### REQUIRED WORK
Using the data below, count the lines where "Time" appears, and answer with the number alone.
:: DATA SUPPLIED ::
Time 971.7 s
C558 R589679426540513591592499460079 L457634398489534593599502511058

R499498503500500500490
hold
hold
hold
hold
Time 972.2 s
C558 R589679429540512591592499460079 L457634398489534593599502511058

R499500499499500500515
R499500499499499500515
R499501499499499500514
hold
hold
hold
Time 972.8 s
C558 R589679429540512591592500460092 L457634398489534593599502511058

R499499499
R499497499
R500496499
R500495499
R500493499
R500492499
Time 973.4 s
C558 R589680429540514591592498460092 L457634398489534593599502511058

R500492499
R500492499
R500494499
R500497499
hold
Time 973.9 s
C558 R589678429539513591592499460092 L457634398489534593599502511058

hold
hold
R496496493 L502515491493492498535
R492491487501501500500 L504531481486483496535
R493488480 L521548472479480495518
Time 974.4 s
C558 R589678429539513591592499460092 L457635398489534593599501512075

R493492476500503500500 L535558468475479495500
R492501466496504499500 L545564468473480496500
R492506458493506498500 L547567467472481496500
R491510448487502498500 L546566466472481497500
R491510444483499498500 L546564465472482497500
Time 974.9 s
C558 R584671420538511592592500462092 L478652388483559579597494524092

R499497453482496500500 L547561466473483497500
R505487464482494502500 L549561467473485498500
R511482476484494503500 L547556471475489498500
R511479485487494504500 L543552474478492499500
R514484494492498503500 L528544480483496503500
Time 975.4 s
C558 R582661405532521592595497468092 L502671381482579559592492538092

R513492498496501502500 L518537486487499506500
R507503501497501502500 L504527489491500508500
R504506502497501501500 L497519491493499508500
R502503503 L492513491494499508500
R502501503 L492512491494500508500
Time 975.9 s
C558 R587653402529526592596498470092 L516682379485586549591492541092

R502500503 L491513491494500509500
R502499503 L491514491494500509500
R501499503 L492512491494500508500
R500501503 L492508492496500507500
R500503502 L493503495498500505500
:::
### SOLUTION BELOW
9